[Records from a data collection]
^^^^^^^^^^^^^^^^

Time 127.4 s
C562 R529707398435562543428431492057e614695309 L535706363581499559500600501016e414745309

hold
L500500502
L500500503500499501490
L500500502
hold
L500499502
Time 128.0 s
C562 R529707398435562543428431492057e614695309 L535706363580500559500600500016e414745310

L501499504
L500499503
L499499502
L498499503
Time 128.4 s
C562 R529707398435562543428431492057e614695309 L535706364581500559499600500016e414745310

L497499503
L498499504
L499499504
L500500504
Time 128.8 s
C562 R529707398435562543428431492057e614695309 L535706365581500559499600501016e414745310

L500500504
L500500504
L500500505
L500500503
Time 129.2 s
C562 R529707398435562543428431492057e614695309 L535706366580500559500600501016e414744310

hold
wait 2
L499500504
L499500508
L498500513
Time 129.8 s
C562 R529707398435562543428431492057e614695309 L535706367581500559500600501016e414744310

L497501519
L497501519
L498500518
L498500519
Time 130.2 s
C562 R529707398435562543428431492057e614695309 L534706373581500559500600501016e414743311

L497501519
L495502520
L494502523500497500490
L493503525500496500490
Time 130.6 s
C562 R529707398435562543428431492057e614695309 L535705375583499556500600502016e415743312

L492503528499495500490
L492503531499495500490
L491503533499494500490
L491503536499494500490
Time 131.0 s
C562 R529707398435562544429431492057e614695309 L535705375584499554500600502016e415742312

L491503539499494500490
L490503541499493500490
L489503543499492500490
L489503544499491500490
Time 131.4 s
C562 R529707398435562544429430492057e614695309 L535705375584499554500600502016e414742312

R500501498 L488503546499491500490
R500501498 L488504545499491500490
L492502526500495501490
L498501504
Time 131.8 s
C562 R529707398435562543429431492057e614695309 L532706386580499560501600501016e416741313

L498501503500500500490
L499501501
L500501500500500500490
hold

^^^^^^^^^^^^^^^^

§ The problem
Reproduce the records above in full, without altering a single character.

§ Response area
Time 127.4 s
C562 R529707398435562543428431492057e614695309 L535706363581499559500600501016e414745309

hold
L500500502
L500500503500499501490
L500500502
hold
L500499502
Time 128.0 s
C562 R529707398435562543428431492057e614695309 L535706363580500559500600500016e414745310

L501499504
L500499503
L499499502
L498499503
Time 128.4 s
C562 R529707398435562543428431492057e614695309 L535706364581500559499600500016e414745310

L497499503
L498499504
L499499504
L500500504
Time 128.8 s
C562 R529707398435562543428431492057e614695309 L535706365581500559499600501016e414745310

L500500504
L500500504
L500500505
L500500503
Time 129.2 s
C562 R529707398435562543428431492057e614695309 L535706366580500559500600501016e414744310

hold
wait 2
L499500504
L499500508
L498500513
Time 129.8 s
C562 R529707398435562543428431492057e614695309 L535706367581500559500600501016e414744310

L497501519
L497501519
L498500518
L498500519
Time 130.2 s
C562 R529707398435562543428431492057e614695309 L534706373581500559500600501016e414743311

L497501519
L495502520
L494502523500497500490
L493503525500496500490
Time 130.6 s
C562 R529707398435562543428431492057e614695309 L535705375583499556500600502016e415743312

L492503528499495500490
L492503531499495500490
L491503533499494500490
L491503536499494500490
Time 131.0 s
C562 R529707398435562544429431492057e614695309 L535705375584499554500600502016e415742312

L491503539499494500490
L490503541499493500490
L489503543499492500490
L489503544499491500490
Time 131.4 s
C562 R529707398435562544429430492057e614695309 L535705375584499554500600502016e414742312

R500501498 L488503546499491500490
R500501498 L488504545499491500490
L492502526500495501490
L498501504
Time 131.8 s
C562 R529707398435562543429431492057e614695309 L532706386580499560501600501016e416741313

L498501503500500500490
L499501501
L500501500500500500490
hold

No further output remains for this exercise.